È vero che a Torvaianica Ugo si presentò una volta in groppa a un elefante?
«Certo. Se l'era fatto prestare da un circo sbarcato nella zona e convinse Gassman a cavalcarlo con lui. Ma rimasero incastrati tra due muri... L'episodio dell'elefante è solo uno dei tanti che hanno scandito la storia del torneo di tennis, un appuntamento-cult a cui parteciparono anche Luciano Pavarotti e i Rolling Stones».

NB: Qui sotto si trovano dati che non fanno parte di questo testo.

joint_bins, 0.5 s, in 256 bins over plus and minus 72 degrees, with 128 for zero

Quali altri episodi ricorda?
«Ugo confezionò una torta alta 10 metri e dentro nascose noi ragazzini. Un'altra volta giocò in doppio con Paolo Villaggio ed entrambi erano vestiti da donna... Il torneo ospitava esibizioni e show, ricordo Anthony Quinn e Philippe Leroy che giocavano con la frusta».
Lei è amico fraterno di Alessandro Gassmann, il figlio di Vittorio. Un legame trasmesso dai padri ai figli?

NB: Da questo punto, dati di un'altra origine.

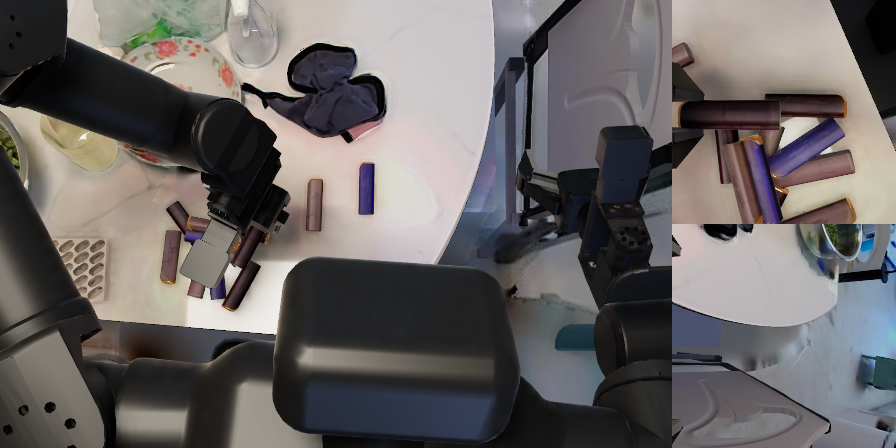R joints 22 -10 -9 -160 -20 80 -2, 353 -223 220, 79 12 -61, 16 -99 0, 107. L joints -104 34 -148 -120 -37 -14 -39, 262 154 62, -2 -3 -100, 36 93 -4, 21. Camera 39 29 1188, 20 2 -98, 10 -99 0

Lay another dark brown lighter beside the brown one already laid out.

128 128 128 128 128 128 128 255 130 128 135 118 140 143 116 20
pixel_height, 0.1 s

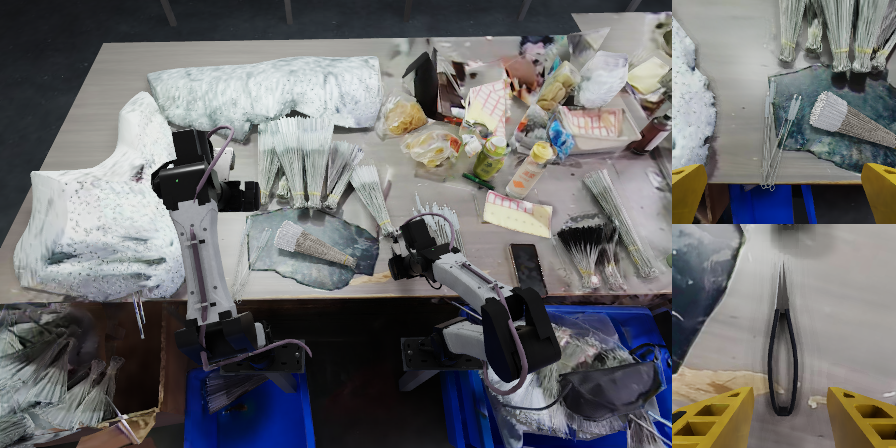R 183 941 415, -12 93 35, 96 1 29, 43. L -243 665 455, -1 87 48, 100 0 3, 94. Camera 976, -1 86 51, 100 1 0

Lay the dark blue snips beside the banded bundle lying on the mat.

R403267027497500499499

«Con Alessandro ci siamo frequentati sporadicamente da piccoli al seguito di Vittorio e Ugo, poi abbiamo scoperto l'amicizia profonda negli anni Novanta lavorando insieme. Io ho presentato ad Alessandro la donna della sua vita, Sabrina Knaflitz, e lui mi ha sopportato stoicamente quando, prima di incontrare mia moglie Valeria, avevo una vita sentimentale disastrosa. Ci vogliamo un gran bene».
Che ricordo ha dello scherzo del settimanale satirico Il Male che nel 1978 mise suo padre in prima pagina sotto il titolo Arrestato Tognazzi, è il capo delle Br?
«Erano gli anni di piombo e da qualcuno quello scherzo fu preso seriamente. Ma Ugo, da provocatore nato e amante del paradosso, non si pentì. Anzi rivendicò il diritto alla cazzata che, almeno una volta, spetta a ognuno di noi».